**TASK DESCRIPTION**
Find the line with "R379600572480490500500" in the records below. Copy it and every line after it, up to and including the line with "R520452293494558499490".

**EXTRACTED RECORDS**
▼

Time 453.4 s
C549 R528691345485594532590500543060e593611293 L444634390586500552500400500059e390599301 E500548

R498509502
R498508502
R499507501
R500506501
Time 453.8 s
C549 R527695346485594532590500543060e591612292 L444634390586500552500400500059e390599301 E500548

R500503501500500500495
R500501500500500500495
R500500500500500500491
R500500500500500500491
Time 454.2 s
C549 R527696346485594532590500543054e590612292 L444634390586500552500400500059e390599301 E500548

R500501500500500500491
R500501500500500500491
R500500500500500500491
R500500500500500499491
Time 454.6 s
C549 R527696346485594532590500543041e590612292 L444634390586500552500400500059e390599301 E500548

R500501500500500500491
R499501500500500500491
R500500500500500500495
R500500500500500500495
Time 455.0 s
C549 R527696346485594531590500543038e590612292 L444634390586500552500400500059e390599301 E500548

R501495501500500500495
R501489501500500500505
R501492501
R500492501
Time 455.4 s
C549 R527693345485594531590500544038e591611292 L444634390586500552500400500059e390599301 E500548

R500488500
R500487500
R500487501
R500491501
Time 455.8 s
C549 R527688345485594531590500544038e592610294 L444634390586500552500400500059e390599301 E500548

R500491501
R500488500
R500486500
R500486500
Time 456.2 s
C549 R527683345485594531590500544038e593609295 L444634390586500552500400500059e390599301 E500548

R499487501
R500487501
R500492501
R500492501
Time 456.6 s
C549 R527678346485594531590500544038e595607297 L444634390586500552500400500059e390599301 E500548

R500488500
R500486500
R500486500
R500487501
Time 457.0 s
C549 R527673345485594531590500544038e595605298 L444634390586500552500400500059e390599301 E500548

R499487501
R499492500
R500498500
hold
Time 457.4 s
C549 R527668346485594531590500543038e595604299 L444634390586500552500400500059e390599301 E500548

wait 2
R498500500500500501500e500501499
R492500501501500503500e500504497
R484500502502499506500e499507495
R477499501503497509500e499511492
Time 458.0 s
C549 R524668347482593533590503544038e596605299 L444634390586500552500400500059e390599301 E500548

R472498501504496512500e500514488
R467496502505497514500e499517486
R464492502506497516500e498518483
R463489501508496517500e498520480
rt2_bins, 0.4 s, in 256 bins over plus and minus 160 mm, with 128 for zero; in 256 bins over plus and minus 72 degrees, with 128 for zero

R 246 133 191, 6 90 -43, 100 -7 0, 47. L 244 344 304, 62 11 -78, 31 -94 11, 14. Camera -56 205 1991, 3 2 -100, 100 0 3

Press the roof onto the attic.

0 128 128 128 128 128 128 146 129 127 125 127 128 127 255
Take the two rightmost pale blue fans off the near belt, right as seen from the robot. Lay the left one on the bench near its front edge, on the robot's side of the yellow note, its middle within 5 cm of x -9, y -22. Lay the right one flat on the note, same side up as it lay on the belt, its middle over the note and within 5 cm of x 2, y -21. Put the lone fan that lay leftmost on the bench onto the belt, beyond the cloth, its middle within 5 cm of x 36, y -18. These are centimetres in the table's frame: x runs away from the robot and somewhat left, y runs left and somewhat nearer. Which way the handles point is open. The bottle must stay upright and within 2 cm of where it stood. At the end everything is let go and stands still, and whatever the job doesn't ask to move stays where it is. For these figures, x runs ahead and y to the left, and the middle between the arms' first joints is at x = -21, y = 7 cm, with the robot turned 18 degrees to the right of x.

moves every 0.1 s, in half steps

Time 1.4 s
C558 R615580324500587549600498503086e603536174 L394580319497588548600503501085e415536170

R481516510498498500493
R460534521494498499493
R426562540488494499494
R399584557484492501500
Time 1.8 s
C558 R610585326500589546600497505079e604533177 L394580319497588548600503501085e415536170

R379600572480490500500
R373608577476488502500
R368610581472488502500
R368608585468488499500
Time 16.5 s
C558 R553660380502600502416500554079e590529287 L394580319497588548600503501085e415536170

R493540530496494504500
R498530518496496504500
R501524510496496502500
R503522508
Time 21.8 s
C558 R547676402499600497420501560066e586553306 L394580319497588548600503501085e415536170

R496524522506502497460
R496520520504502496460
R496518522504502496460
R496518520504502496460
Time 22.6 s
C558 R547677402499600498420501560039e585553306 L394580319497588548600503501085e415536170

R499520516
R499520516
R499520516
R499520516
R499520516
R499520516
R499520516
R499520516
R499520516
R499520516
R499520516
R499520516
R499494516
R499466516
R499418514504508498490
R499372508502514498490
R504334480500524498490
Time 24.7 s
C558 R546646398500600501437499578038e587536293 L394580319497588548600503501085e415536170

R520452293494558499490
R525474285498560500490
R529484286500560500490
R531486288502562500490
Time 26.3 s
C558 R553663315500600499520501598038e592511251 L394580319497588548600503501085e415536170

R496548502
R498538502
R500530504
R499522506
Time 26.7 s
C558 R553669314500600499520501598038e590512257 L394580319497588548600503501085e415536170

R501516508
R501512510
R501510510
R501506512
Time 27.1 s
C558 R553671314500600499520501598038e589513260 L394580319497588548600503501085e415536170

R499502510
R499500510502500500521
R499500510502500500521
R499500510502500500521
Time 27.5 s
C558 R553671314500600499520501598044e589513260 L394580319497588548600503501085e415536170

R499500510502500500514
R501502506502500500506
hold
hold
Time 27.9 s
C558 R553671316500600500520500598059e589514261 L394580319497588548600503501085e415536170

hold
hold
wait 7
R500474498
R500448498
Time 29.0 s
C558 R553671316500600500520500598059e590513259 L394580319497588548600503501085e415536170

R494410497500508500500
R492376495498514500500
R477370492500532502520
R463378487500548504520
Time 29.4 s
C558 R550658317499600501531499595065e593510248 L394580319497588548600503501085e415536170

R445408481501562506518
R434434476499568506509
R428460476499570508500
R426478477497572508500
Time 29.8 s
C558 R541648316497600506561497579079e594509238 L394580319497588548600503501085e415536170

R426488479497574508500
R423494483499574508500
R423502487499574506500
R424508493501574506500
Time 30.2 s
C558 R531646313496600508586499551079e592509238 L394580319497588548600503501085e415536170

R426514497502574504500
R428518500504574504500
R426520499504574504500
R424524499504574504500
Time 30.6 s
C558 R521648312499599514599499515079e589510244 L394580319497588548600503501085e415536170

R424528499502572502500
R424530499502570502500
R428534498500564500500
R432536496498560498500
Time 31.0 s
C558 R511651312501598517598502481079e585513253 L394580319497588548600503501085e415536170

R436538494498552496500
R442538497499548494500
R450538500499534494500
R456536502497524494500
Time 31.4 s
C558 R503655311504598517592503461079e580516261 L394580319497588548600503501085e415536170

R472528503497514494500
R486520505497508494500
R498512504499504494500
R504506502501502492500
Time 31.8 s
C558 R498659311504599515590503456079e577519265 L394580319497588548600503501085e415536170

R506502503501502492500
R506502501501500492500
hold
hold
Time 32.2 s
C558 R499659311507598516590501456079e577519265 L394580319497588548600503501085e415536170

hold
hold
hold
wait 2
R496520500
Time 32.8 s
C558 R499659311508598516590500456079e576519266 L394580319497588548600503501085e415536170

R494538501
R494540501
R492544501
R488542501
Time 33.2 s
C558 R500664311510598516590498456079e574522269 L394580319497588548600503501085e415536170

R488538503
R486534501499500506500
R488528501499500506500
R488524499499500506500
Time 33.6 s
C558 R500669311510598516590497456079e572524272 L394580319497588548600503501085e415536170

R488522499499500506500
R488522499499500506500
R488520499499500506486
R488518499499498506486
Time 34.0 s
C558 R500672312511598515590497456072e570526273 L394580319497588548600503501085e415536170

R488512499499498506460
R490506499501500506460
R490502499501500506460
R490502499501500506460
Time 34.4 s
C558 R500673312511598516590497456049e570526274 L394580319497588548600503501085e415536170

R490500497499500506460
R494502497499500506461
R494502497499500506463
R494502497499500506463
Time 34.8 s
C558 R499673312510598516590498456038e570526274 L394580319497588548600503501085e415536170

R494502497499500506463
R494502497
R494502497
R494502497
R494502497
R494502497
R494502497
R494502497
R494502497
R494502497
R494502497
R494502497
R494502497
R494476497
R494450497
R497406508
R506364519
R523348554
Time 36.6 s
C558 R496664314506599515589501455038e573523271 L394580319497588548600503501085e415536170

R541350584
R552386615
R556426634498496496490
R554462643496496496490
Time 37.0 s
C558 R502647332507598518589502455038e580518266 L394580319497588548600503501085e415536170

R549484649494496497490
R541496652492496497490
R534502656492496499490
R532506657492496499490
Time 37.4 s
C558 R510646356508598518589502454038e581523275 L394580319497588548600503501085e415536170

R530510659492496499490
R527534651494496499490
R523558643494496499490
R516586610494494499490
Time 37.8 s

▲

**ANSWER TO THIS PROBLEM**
R379600572480490500500
R373608577476488502500
R368610581472488502500
R368608585468488499500
Time 16.5 s
C558 R553660380502600502416500554079e590529287 L394580319497588548600503501085e415536170

R493540530496494504500
R498530518496496504500
R501524510496496502500
R503522508
Time 21.8 s
C558 R547676402499600497420501560066e586553306 L394580319497588548600503501085e415536170

R496524522506502497460
R496520520504502496460
R496518522504502496460
R496518520504502496460
Time 22.6 s
C558 R547677402499600498420501560039e585553306 L394580319497588548600503501085e415536170

R499520516
R499520516
R499520516
R499520516
R499520516
R499520516
R499520516
R499520516
R499520516
R499520516
R499520516
R499520516
R499494516
R499466516
R499418514504508498490
R499372508502514498490
R504334480500524498490
Time 24.7 s
C558 R546646398500600501437499578038e587536293 L394580319497588548600503501085e415536170

R520452293494558499490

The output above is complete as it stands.